Can you match

Light bulbs 1 and 2 with their reflections A and B in a CD, Theuns Jordaan’s Koue Vuur in this case, though it shouldn’t really matter. :smiley:;attach=840;image;attach=842;image;attach=844;image

My guess: Globe 1 goes with reflection B.

Quite right … how did you arrive?



I arrived at the right answer via a quite wrong route. I knew that energy saving light bulbs tended to have only discreet wavelengths of light, but I didn’t notice the effect in the photo, for a reason that neatly illustrates how one’s subconscious biases can bedevil thought and indeed even observation. It’s a long story, so bear with me.

I am interested in, among other things, art. On the art message boards I hang out on, there are sometimes discussions about the merits of various light bulbs to use in the studio, or to use to illuminate art in museums. Many artists feel that energy saving light bulbs are no good, because they don’t have the entire spectrum, and thus if you use them in your studio, you may not see the true colours of your paints. I have never experimented with this; I assumed that with some energy saving light bulbs, perhaps entire colours are missing from their spectrum. And this is what was sort of non-explicitly stuck in my head, so I first checked the two spectra to see if any colours are obviously missing in one. I couldn’t see this in your photos, and thus I never paid careful attention to the level of discreetness of the colour bands. It was right in front me, yet I did not notice it because I wasn’t looking for it.

Instead I then looked at the shape of the reflections. I noticed that in one, the reflections were light bulb shaped. In the two light bulbs, the energy saving one is opaque, and therefore its reflection would have a clearly defined bulb shape, whereas in the incandescent bulb, the bulb is transparent, and presumably, with an unclear reflection off a CD, its shape would be too complex to be clearly visible because you would be looking at the glowing tungsten wire itself, plus perhaps bits of the glass bulb. Or at least, that was my argument. It is not quite what your web page says! :slight_smile:

In fact, I can’t quite follow the page, especially its explanation of why the colours are split in the first place.

I have seen a page on the web where they explain how you can use an old CD to make a spectroscope that is good enough to actually show absorption lines in sunlight. Pretty neat!

This may very well be. When colour-matching high end industrial paints to their standards (basically master swatches), the visual comparison under different light sources serves as valuable check for metamerism. Two paints are said to be metameric if they look the same under, say, sunlight but are different under fluorescent light. This usually points to the use of suboptimal pigmentation blends. That is, there may be several combinations of pigments that will match a colour under incandescent light alone, but only a few that will match under both incandescent and fluorescent.

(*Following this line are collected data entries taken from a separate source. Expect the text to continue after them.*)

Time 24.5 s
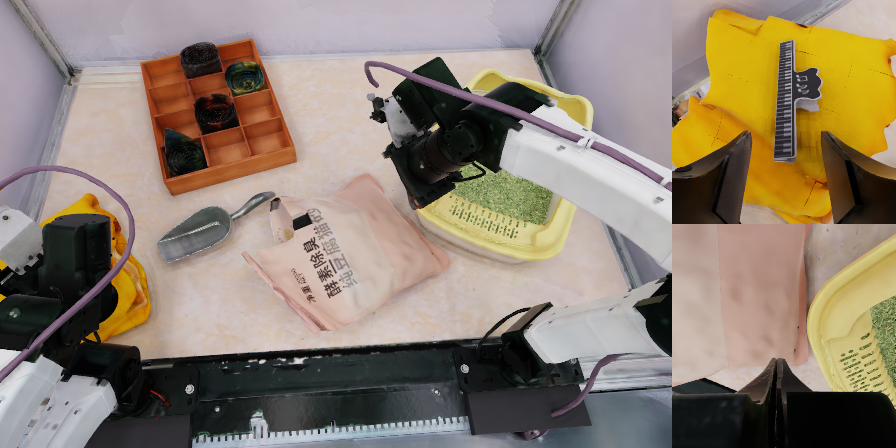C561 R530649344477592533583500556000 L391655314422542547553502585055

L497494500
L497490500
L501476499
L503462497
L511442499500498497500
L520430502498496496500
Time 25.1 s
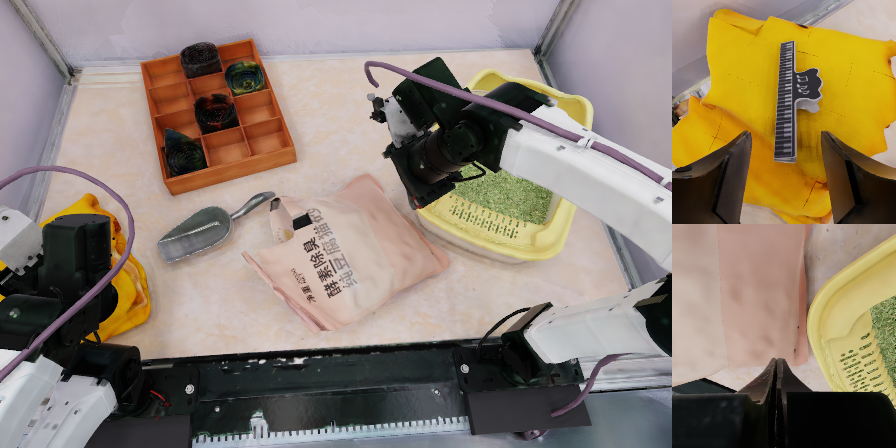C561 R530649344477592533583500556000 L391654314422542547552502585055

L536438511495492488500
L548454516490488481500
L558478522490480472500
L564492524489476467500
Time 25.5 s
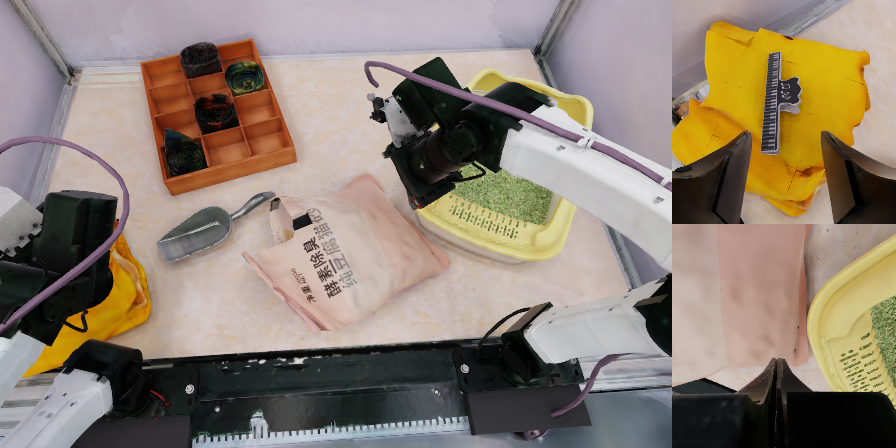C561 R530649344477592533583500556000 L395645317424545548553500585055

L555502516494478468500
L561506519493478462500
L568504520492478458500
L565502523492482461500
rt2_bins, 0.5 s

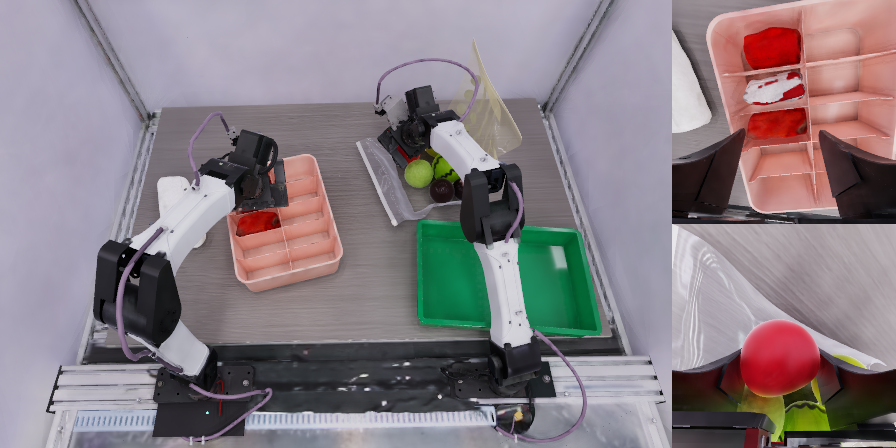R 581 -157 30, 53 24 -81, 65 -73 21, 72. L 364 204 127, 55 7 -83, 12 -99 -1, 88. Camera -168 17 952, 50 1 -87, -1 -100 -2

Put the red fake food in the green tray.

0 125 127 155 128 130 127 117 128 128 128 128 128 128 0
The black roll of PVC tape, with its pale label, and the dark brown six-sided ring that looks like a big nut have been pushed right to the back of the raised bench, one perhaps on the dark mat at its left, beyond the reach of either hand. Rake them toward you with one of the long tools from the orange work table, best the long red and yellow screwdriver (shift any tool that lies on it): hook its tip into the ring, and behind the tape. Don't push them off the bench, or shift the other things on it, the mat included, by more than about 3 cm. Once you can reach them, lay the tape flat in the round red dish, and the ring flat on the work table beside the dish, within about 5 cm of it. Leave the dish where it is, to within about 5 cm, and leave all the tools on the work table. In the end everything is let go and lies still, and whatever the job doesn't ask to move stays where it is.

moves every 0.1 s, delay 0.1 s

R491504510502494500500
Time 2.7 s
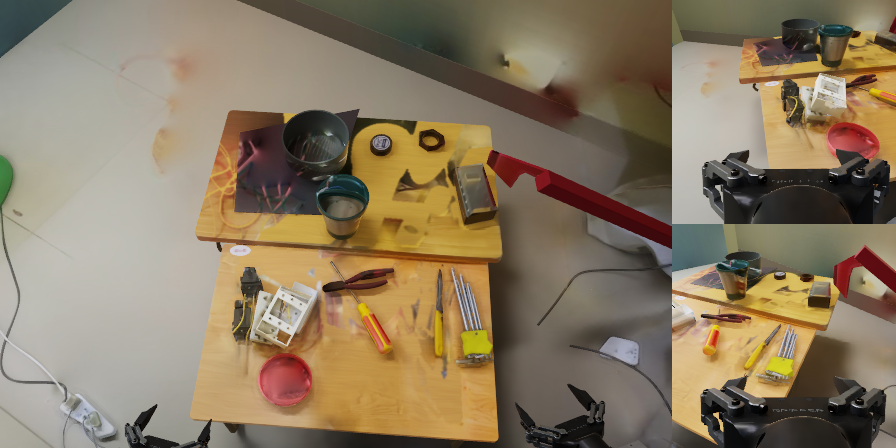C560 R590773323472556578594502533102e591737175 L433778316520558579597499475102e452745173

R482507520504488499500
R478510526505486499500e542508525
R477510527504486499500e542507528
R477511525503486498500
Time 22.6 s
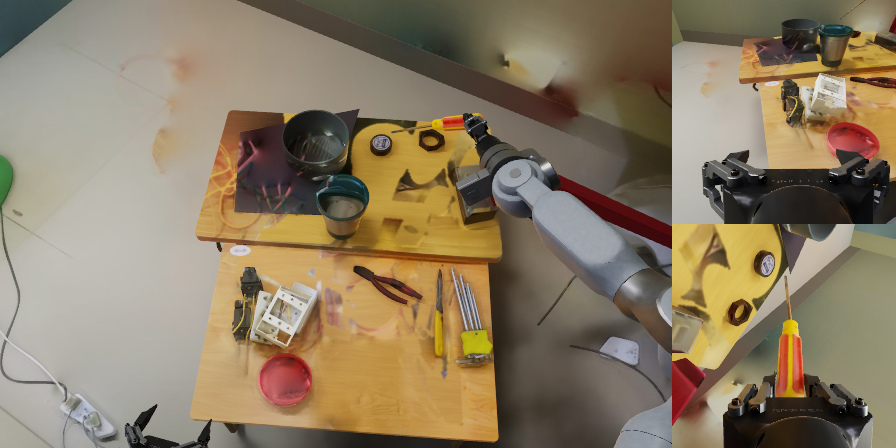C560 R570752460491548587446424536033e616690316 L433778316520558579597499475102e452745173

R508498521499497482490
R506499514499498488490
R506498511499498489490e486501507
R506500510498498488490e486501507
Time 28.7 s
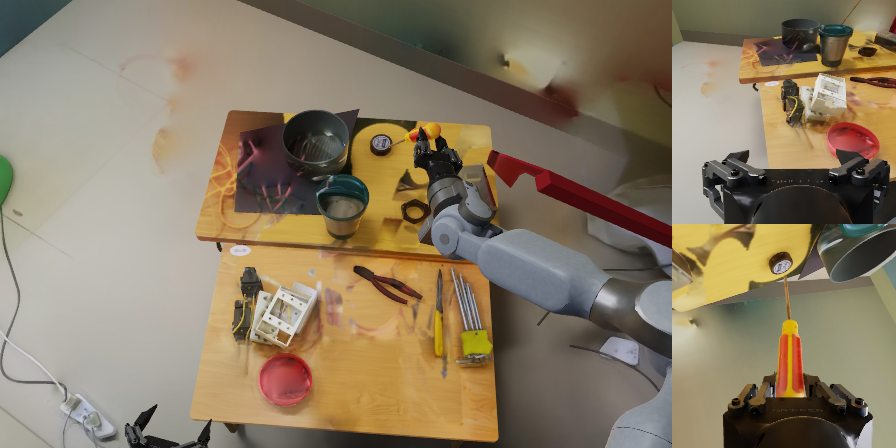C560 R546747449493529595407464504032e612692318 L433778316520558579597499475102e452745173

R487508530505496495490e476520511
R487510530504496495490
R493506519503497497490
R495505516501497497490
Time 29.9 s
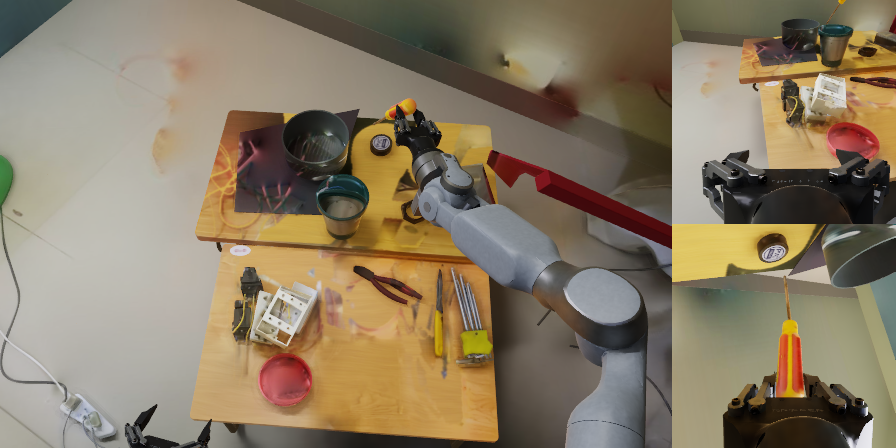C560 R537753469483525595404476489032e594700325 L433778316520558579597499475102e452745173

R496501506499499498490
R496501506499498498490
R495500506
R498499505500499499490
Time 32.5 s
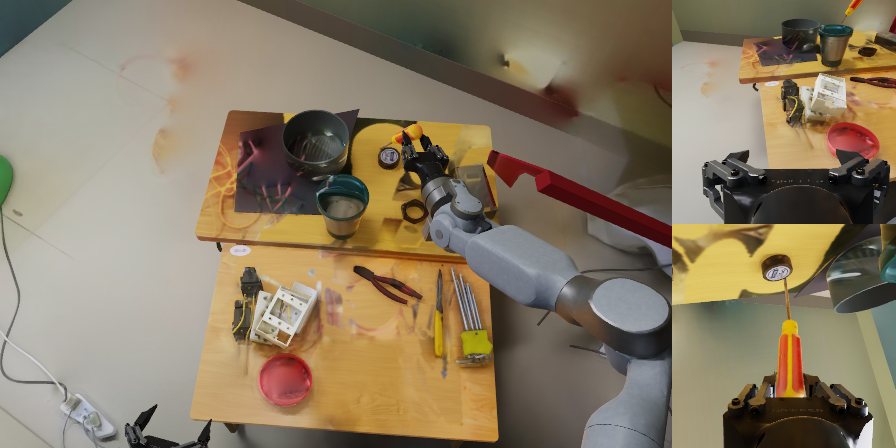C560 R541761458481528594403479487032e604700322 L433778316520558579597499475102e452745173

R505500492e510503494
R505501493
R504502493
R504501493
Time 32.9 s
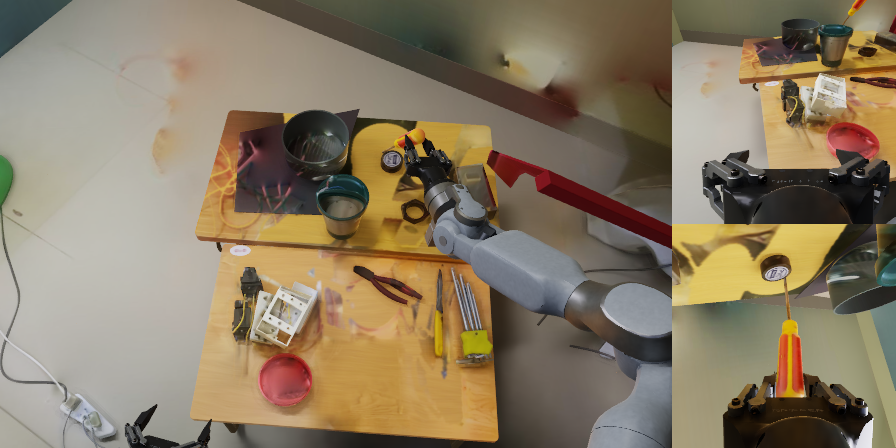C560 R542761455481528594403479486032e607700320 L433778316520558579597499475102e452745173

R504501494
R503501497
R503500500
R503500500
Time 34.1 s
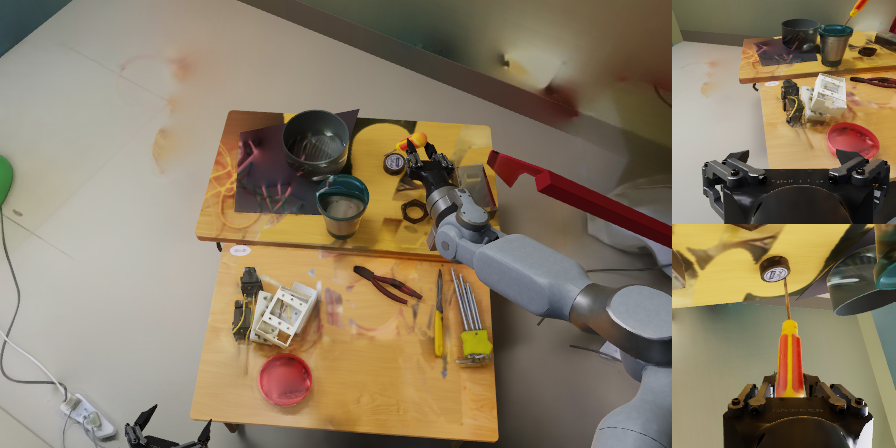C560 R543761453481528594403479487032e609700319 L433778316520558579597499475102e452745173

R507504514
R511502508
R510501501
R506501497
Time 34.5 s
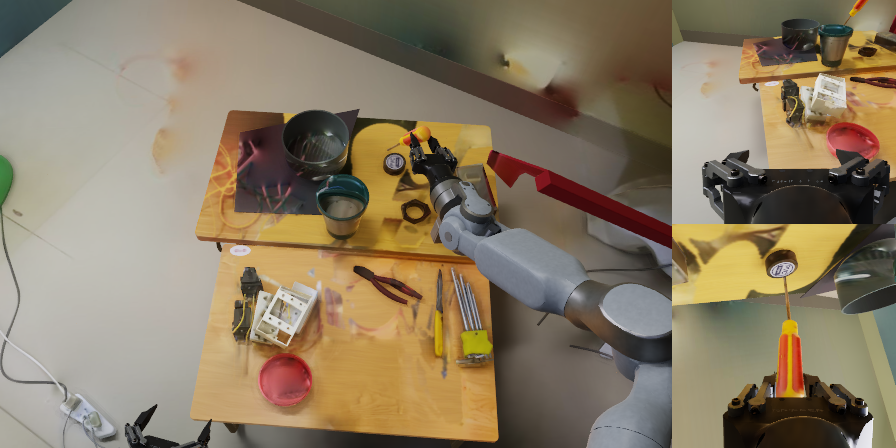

Anyway, the point is that the colour is demonstrably dependent on the type of light falling on it. So I won’t be surprised if an artist with good memory for colour finds that there is something amiss when he looks at his work under a different light source.

For the same reason, if you are buying a car with painted bumpers, make sure that you compare the body with the bumpers not only under the dealership’s in store lighting, but also outside in the sun. If you really want to nit pick, have a look at it under a halogen streetlamp at night as well.


I doubt if I’ll ever be able to afford a car. In the days when I could still afford red meat, I learned to take meats out of the supermarket fridge to inspect it - they often have reddish lights in the fridges that make the meat look more red and fresh.

A long time ago I was looking for a (cheap) way to erase an EPROM chip, which is done using UV light.

After a bit of research I discovered that specific fluorescent lights used for disinfecting water can be used, because they act by emitting dangerous (to bacteria and anything else living, including humans) levels of the correct wavelengths of UV light.

Then after a bit more digging I discovered something I find slightly frightening: The “dangerous” fluorescent light used to disinfect water is actually just a normal fluorescent bulb with a clear glass tube instead of a “white” glass tube. Turns out fluorescent lights all create dangerous levels of UV light inside, but the ones we use for lighting are coated on the inside with fluorescent powder. This absorbs the UV light and re-emits it as harmless visible white light. If it weren’t for that, you wouldn’t see much, but you’d get hectic sunburn almost instantly.

As such, I expected the CD with the broken spectrum to be the one from a fluorescent light, since I’d expect a material that is absorbing and re-emitting light to create a distinctive spectral signature.